Accessing the database in Azure Data Studio
I can also connect to the database using Azure Data Studio. I can see the tables that have been created by dbt as a result of running the dbt seed
command so I know that everything is working.
And so from there I can run dbt run
to build the project:
dbt run
# output
Running with dbt=1.7.14
Registered adapter: postgres=1.7.14
Found 13 models, 6 seeds, 6 sources, 0 exposures, 19 metrics, 651 macros, 0 groups, 6 semantic models
Concurrency: 1 threads (target='dev')
1 of 13 START sql table model dbo.metricflow_time_spine ........................ [RUN]
1 of 13 OK created sql table model dbo.metricflow_time_spine ................... [SELECT 3651 in 0.14s]
2 of 13 START sql view model dbo.stg_customers ................................. [RUN]
2 of 13 OK created sql view model dbo.stg_customers ............................ [CREATE VIEW in 0.06s]
3 of 13 START sql view model dbo.stg_locations ................................. [RUN]
3 of 13 OK created sql view model dbo.stg_locations ............................ [CREATE VIEW in 0.05s]
4 of 13 START sql view model dbo.stg_order_items ............................... [RUN]
4 of 13 OK created sql view model dbo.stg_order_items .......................... [CREATE VIEW in 0.04s]
5 of 13 START sql view model dbo.stg_orders .................................... [RUN]
5 of 13 OK created sql view model dbo.stg_orders ............................... [CREATE VIEW in 0.05s]
6 of 13 START sql view model dbo.stg_products .................................. [RUN]
6 of 13 OK created sql view model dbo.stg_products ............................. [CREATE VIEW in 0.05s]
7 of 13 START sql view model dbo.stg_supplies .................................. [RUN]
7 of 13 OK created sql view model dbo.stg_supplies ............................. [CREATE VIEW in 0.05s]
8 of 13 START sql table model dbo.locations .................................... [RUN]
8 of 13 OK created sql table model dbo.locations ............................... [SELECT 6 in 0.04s]
9 of 13 START sql table model dbo.products ..................................... [RUN]
9 of 13 OK created sql table model dbo.products ................................ [SELECT 10 in 0.04s]
10 of 13 START sql table model dbo.order_items ................................. [RUN]
10 of 13 OK created sql table model dbo.order_items ............................ [SELECT 90900 in 0.15s]
11 of 13 START sql table model dbo.supplies .................................... [RUN]
11 of 13 OK created sql table model dbo.supplies ............................... [SELECT 65 in 0.03s]

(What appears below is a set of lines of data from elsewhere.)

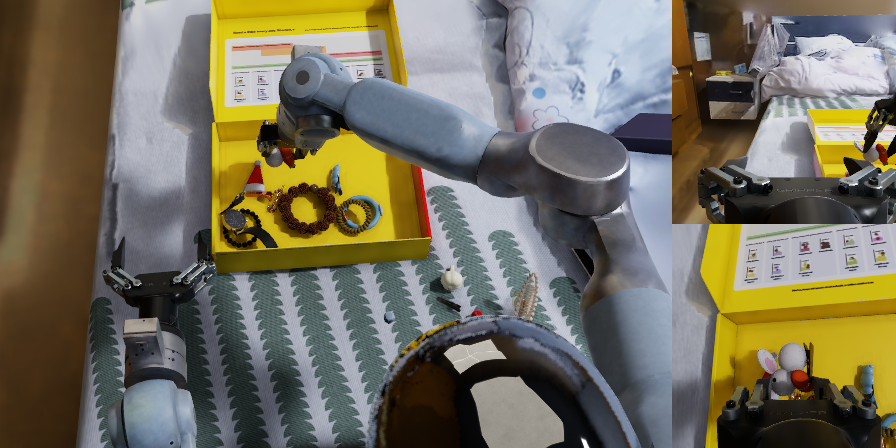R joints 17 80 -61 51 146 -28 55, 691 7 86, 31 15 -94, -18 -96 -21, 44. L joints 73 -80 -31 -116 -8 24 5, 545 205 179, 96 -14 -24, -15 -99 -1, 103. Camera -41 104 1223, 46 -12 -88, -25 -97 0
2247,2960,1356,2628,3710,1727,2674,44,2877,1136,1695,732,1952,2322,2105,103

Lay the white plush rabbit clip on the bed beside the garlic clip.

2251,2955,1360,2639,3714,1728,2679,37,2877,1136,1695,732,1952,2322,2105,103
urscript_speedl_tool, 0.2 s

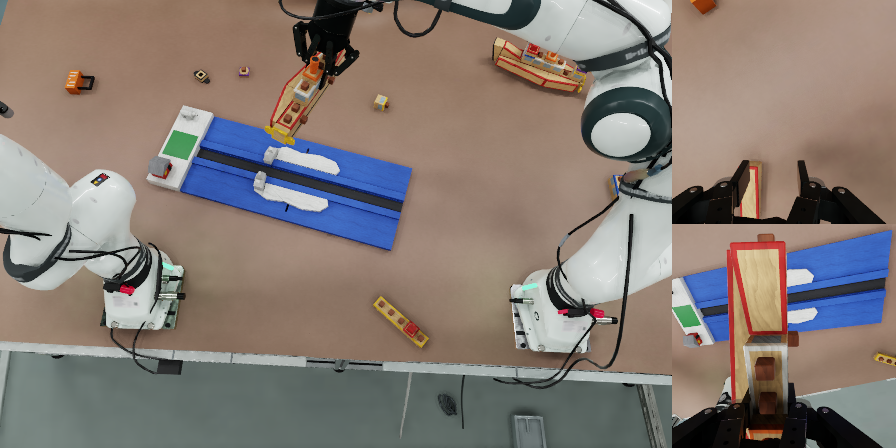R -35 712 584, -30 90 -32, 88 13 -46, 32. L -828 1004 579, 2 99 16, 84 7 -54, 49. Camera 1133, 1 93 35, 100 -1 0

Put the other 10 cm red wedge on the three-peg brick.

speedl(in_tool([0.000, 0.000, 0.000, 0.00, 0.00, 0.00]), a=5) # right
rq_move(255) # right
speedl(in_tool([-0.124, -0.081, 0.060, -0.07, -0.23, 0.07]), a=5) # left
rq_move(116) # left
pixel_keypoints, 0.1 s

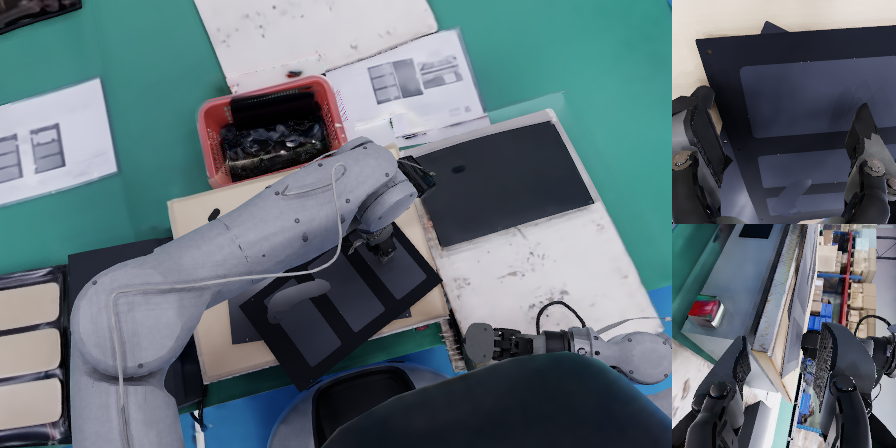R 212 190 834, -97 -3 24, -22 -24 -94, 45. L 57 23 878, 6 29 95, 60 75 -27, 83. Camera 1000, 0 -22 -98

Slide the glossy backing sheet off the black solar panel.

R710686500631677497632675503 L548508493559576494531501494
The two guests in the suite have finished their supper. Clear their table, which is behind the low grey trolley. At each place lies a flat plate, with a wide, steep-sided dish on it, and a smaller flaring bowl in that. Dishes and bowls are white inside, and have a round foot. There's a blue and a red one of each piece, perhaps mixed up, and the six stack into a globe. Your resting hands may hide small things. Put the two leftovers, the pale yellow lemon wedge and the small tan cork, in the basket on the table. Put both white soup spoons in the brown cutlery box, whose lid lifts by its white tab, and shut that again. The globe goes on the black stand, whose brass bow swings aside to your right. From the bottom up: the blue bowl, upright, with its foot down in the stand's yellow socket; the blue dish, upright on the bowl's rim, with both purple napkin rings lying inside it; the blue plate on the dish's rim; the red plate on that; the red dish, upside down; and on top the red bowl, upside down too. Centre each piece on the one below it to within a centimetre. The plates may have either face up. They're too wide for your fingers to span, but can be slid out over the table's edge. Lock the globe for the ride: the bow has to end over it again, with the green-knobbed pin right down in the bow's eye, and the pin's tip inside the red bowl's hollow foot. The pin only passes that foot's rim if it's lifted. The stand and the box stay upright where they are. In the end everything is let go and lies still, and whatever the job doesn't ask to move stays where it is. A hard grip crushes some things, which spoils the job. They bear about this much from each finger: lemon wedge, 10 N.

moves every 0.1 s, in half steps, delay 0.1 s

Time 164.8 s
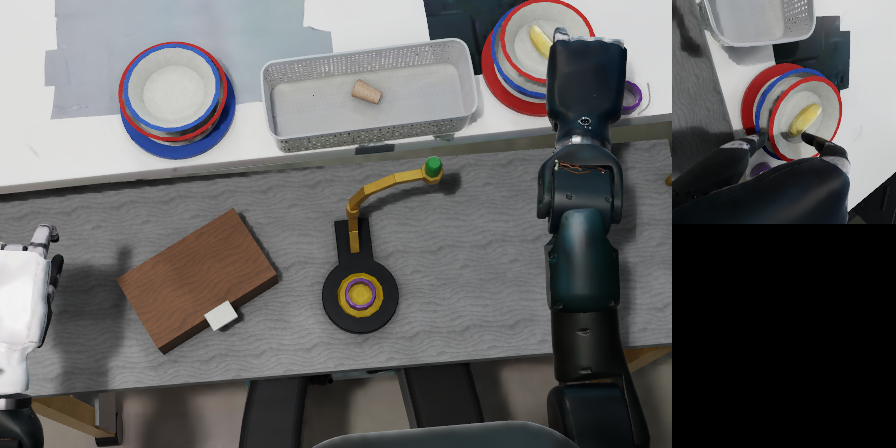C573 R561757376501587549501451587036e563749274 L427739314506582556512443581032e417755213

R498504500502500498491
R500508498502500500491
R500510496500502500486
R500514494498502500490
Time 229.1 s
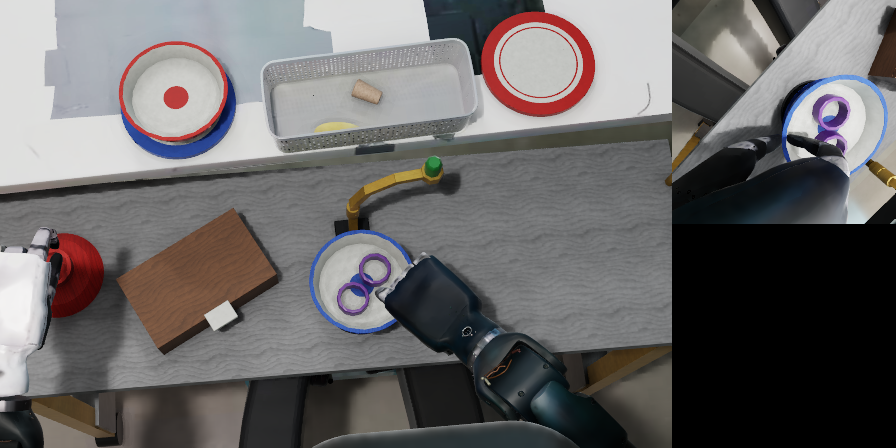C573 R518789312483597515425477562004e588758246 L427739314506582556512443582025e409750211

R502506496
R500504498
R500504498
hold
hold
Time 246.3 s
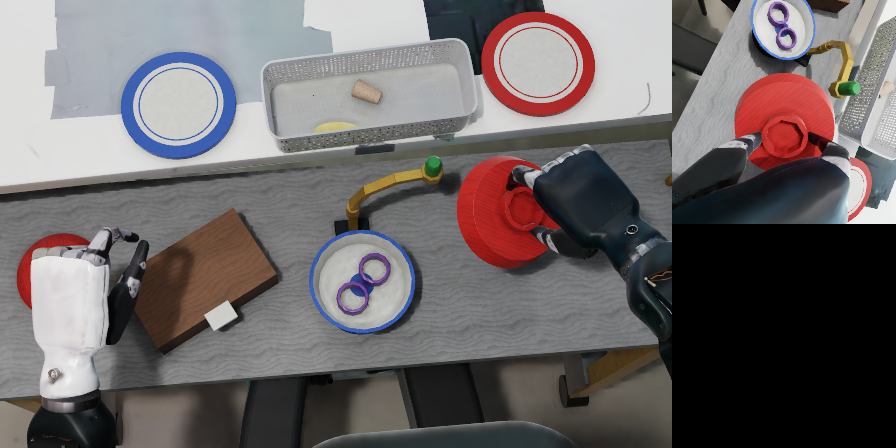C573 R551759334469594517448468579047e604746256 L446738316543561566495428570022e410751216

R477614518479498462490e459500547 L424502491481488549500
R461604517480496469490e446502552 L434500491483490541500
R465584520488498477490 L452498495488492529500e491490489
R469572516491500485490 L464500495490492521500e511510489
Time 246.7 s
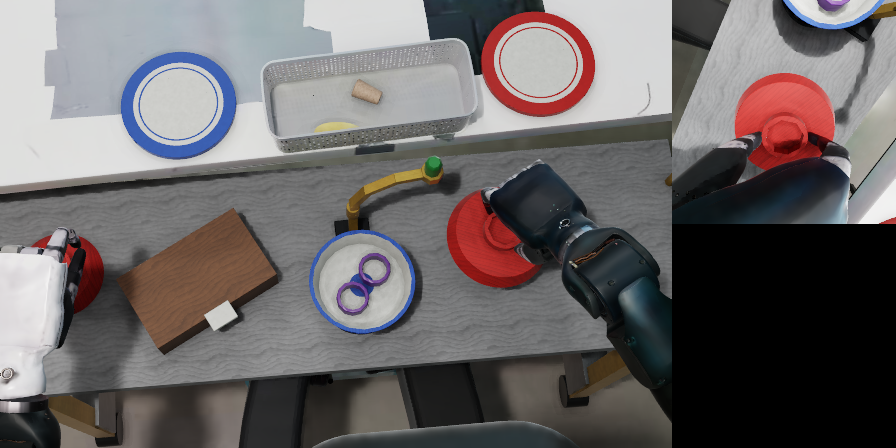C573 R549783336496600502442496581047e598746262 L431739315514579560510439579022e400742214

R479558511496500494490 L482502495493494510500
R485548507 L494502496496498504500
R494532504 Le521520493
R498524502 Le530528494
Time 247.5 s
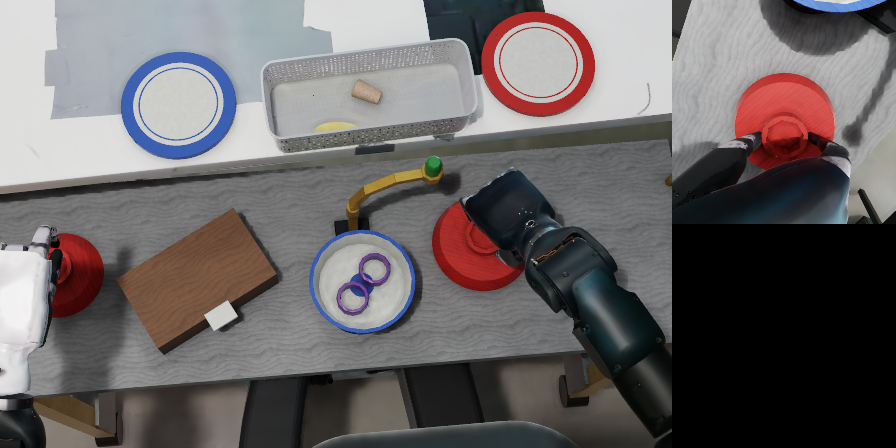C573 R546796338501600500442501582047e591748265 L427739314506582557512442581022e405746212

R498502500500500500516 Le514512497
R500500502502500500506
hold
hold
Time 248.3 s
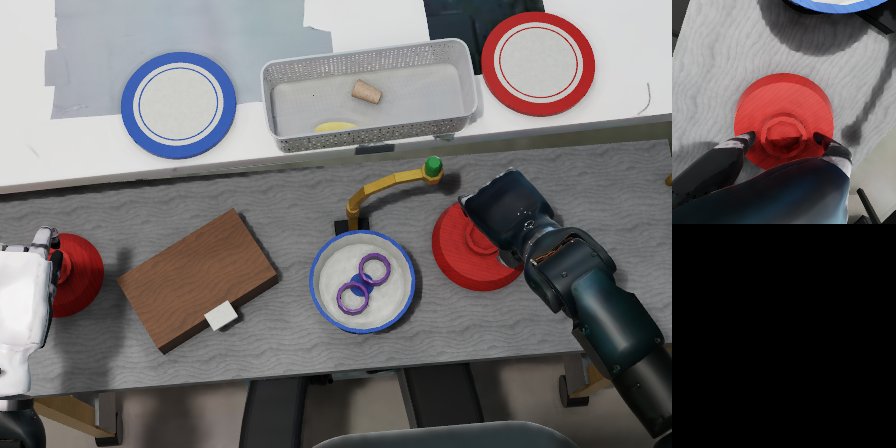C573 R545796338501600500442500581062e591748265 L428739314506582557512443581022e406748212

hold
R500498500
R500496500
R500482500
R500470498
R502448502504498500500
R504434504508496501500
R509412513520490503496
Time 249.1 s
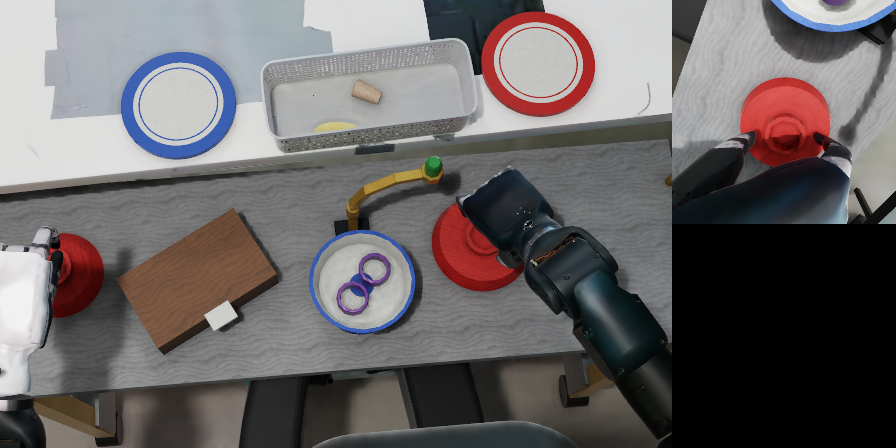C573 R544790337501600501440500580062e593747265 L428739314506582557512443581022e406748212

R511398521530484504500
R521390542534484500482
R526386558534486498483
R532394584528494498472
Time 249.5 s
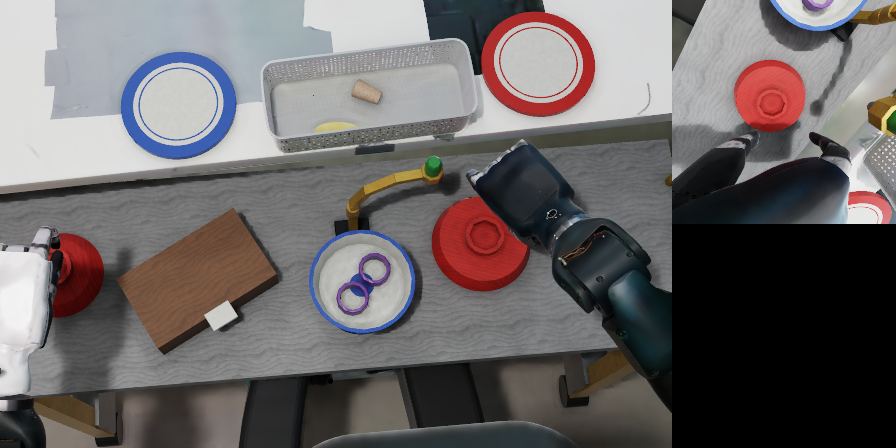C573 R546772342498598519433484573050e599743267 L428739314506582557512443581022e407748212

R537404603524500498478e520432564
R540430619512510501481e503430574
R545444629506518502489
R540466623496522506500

12 of 13 START sql table model dbo.orders ...................................... [RUN]
12 of 13 OK created sql table model dbo.orders ................................. [SELECT 61948 in 0.33s]
13 of 13 START sql table model dbo.customers ................................... [RUN]
13 of 13 OK created sql table model dbo.customers .............................. [SELECT 935 in 0.09s]
Finished running 7 table models, 6 view models in 0 hours 0 minutes and 1.31 seconds (1.31s).
Completed successfully
Which will build the project in the Postgres database:
Conclusion
If you want to explore dbt and you don’t want to go through the hassle of setting up a cloud database rource, then this is a pretty quick way to get started. I do like the idea of being able to develop and test the entire solution offline. There is also the option to connect to DuckDB, but I haven’t tried that yet.